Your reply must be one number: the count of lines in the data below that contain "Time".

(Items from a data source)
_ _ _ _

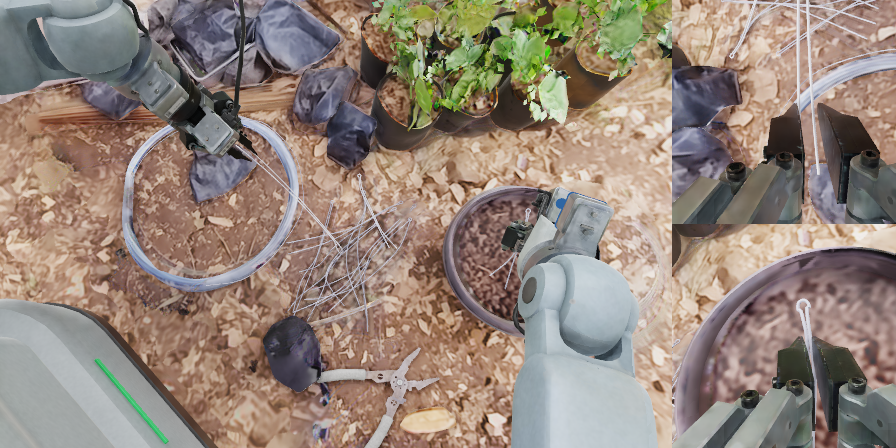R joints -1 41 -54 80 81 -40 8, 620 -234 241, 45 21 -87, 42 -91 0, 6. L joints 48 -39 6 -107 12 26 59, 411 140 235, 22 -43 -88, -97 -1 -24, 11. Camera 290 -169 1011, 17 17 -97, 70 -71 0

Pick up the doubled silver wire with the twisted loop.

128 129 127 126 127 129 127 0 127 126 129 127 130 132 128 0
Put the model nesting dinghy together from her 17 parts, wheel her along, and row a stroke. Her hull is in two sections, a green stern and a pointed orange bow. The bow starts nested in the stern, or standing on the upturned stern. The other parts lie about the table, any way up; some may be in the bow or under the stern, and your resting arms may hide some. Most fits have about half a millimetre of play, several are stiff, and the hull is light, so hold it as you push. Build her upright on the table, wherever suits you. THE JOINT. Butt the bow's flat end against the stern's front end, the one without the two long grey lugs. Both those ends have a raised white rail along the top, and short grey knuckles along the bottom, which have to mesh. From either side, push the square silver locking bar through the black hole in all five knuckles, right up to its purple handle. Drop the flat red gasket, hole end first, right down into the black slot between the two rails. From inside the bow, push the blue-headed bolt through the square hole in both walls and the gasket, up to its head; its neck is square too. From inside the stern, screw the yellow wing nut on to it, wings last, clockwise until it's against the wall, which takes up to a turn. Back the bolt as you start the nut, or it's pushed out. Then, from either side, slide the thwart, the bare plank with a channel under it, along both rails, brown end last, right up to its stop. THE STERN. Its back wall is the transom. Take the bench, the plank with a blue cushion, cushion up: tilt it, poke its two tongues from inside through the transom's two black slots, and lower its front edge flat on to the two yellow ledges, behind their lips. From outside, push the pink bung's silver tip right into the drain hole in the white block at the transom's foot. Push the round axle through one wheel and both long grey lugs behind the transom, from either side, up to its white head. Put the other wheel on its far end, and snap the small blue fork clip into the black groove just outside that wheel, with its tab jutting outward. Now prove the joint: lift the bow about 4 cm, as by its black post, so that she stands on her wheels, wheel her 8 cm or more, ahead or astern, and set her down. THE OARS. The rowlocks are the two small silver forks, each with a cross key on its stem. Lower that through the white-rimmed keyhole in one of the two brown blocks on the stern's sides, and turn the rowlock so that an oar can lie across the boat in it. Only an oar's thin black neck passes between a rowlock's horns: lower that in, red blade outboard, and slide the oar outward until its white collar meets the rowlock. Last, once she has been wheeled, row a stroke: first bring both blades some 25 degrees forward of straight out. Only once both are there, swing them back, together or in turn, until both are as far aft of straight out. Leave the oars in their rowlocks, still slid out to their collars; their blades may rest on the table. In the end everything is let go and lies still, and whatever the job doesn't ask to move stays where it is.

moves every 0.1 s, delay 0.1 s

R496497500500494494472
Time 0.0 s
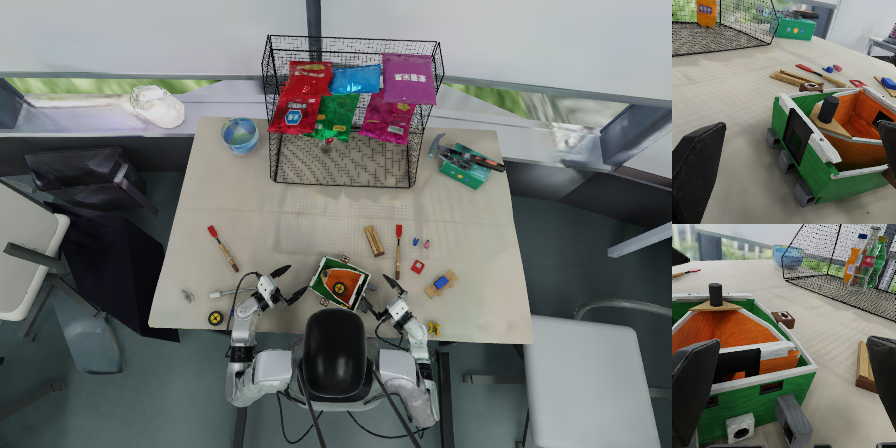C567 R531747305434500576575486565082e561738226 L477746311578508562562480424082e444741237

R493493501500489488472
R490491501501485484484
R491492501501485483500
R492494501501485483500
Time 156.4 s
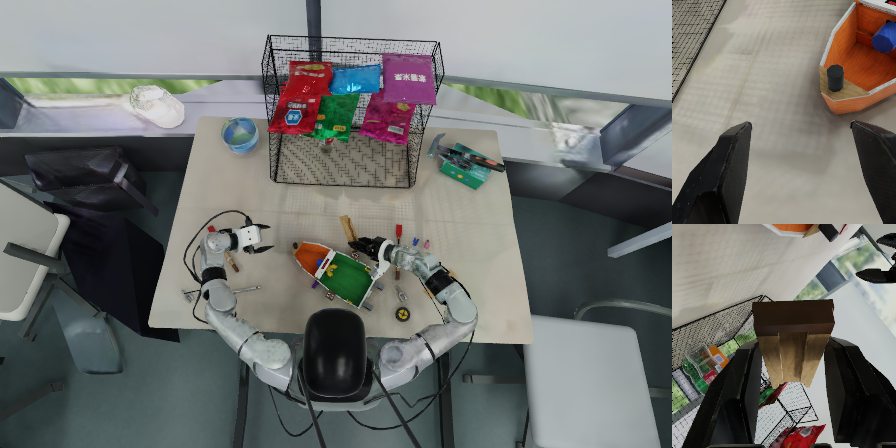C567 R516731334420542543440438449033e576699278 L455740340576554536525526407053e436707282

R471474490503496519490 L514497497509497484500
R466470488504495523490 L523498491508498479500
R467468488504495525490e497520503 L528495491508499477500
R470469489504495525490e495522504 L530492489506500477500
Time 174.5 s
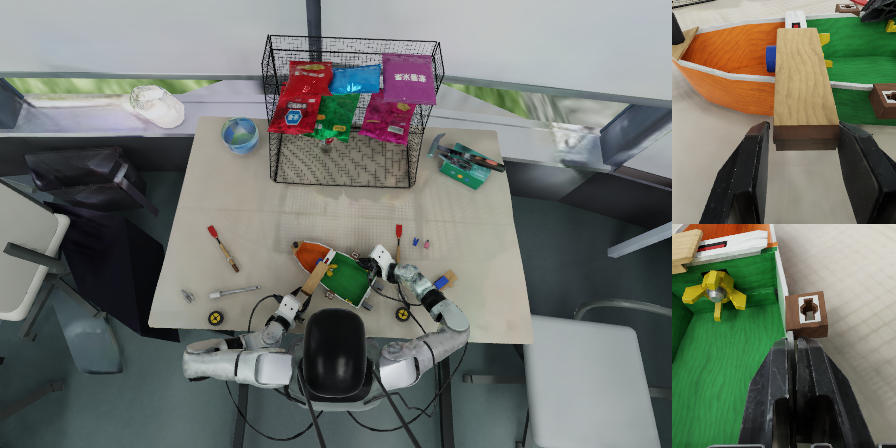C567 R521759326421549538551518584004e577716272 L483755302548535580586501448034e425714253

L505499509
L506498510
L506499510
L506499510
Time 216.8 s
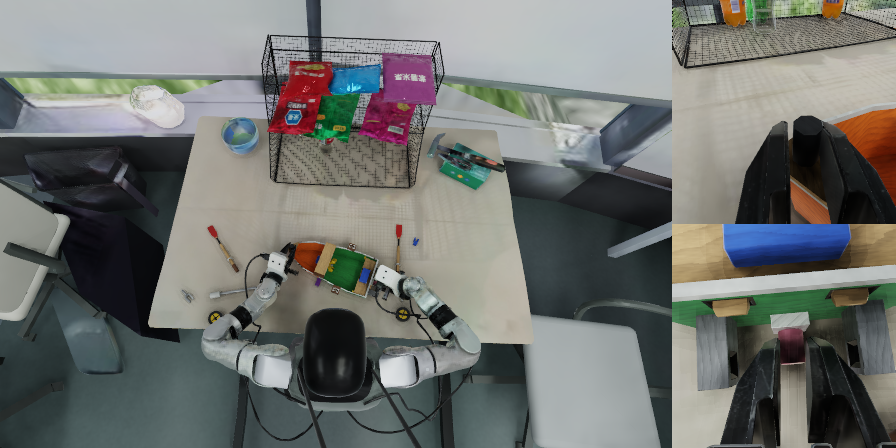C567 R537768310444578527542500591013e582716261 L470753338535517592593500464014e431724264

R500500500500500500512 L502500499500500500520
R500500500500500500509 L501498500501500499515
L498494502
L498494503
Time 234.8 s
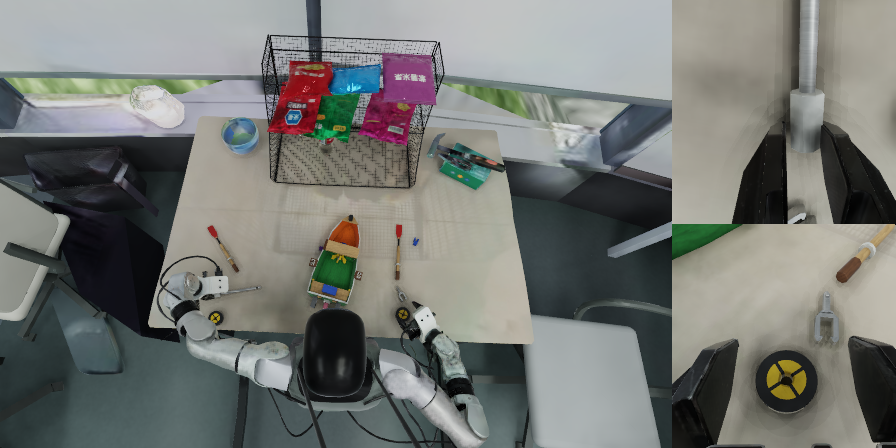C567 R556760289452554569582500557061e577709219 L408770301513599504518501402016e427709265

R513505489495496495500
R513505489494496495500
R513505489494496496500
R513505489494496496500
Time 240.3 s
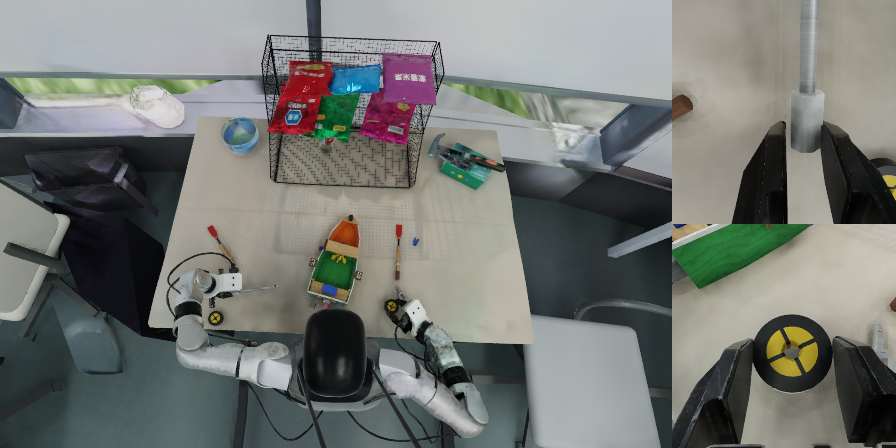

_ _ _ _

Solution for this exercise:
6